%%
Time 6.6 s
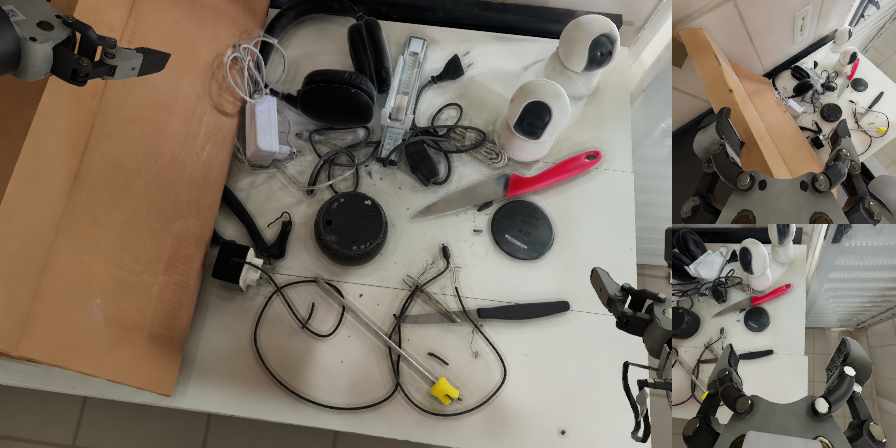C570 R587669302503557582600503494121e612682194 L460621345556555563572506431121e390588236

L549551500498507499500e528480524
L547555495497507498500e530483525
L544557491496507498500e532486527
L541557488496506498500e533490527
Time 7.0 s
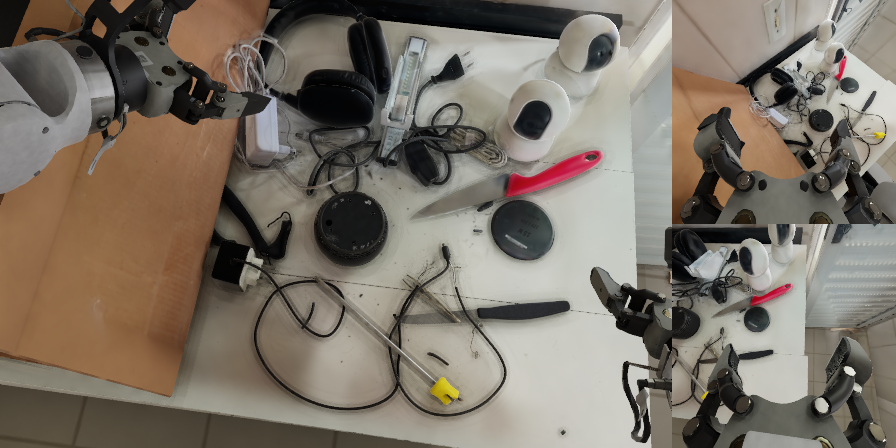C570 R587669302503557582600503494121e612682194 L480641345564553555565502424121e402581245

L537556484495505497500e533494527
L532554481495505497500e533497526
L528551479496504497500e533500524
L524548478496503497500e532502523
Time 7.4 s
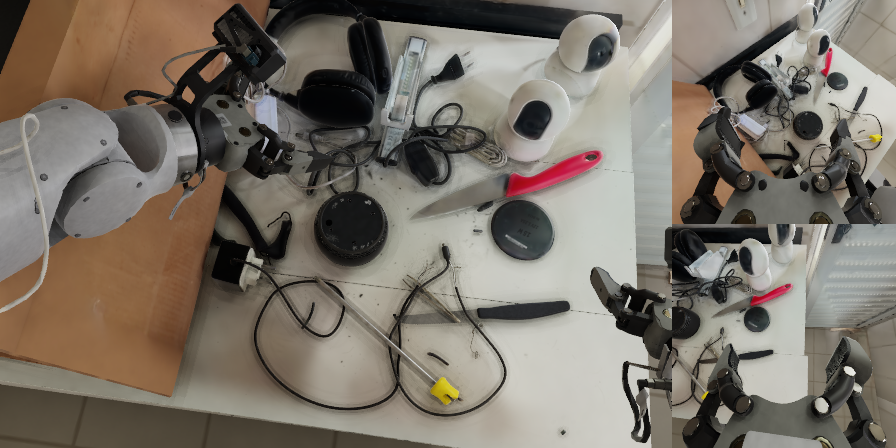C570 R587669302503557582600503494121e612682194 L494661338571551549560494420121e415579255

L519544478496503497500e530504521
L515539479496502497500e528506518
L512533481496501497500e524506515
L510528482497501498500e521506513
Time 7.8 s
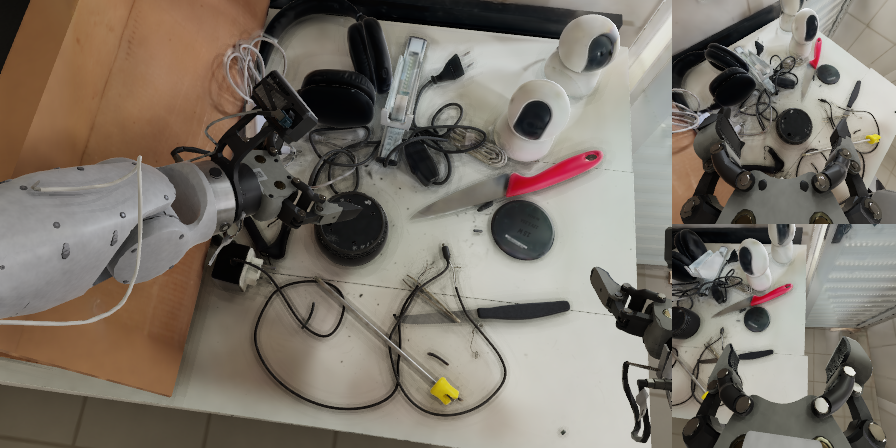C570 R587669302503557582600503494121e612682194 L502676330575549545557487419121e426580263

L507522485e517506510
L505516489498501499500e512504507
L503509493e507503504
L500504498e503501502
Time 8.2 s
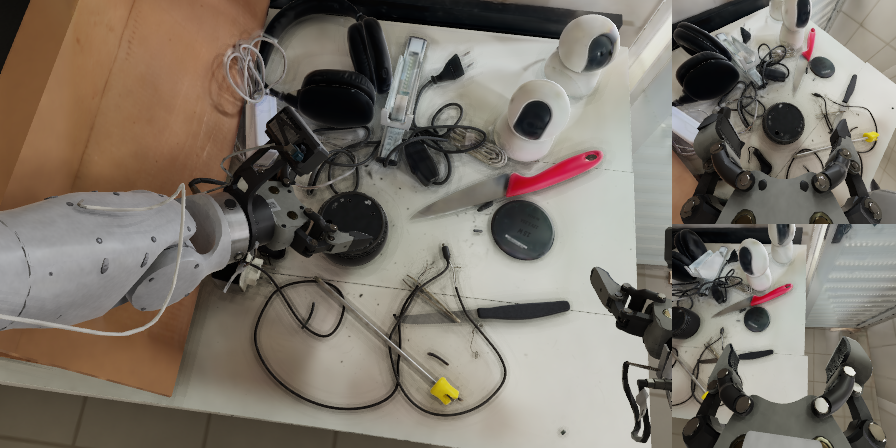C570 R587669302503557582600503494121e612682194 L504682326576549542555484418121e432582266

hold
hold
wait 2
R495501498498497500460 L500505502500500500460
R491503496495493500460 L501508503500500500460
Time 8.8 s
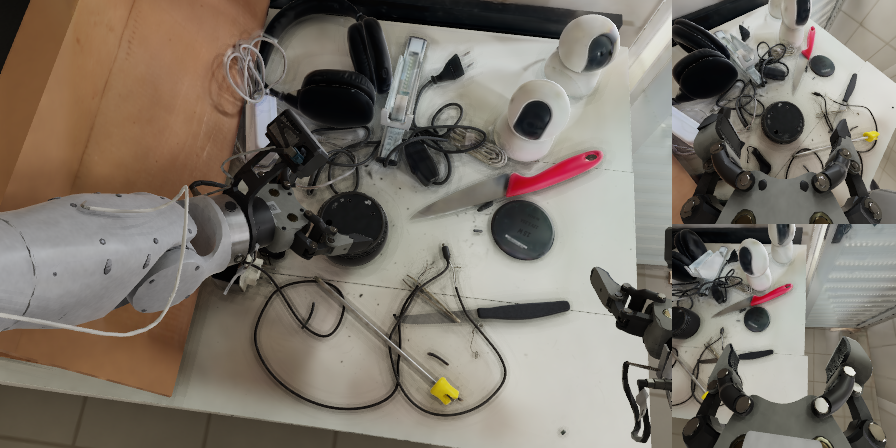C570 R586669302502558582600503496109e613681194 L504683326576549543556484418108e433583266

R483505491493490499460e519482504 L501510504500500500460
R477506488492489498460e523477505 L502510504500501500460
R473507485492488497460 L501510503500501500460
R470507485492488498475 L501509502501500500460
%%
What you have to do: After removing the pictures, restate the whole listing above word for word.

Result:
Time 6.6 s
C570 R587669302503557582600503494121e612682194 L460621345556555563572506431121e390588236

L549551500498507499500e528480524
L547555495497507498500e530483525
L544557491496507498500e532486527
L541557488496506498500e533490527
Time 7.0 s
C570 R587669302503557582600503494121e612682194 L480641345564553555565502424121e402581245

L537556484495505497500e533494527
L532554481495505497500e533497526
L528551479496504497500e533500524
L524548478496503497500e532502523
Time 7.4 s
C570 R587669302503557582600503494121e612682194 L494661338571551549560494420121e415579255

L519544478496503497500e530504521
L515539479496502497500e528506518
L512533481496501497500e524506515
L510528482497501498500e521506513
Time 7.8 s
C570 R587669302503557582600503494121e612682194 L502676330575549545557487419121e426580263

L507522485e517506510
L505516489498501499500e512504507
L503509493e507503504
L500504498e503501502
Time 8.2 s
C570 R587669302503557582600503494121e612682194 L504682326576549542555484418121e432582266

hold
hold
wait 2
R495501498498497500460 L500505502500500500460
R491503496495493500460 L501508503500500500460
Time 8.8 s
C570 R586669302502558582600503496109e613681194 L504683326576549543556484418108e433583266

R483505491493490499460e519482504 L501510504500500500460
R477506488492489498460e523477505 L502510504500501500460
R473507485492488497460 L501510503500501500460
R470507485492488498475 L501509502501500500460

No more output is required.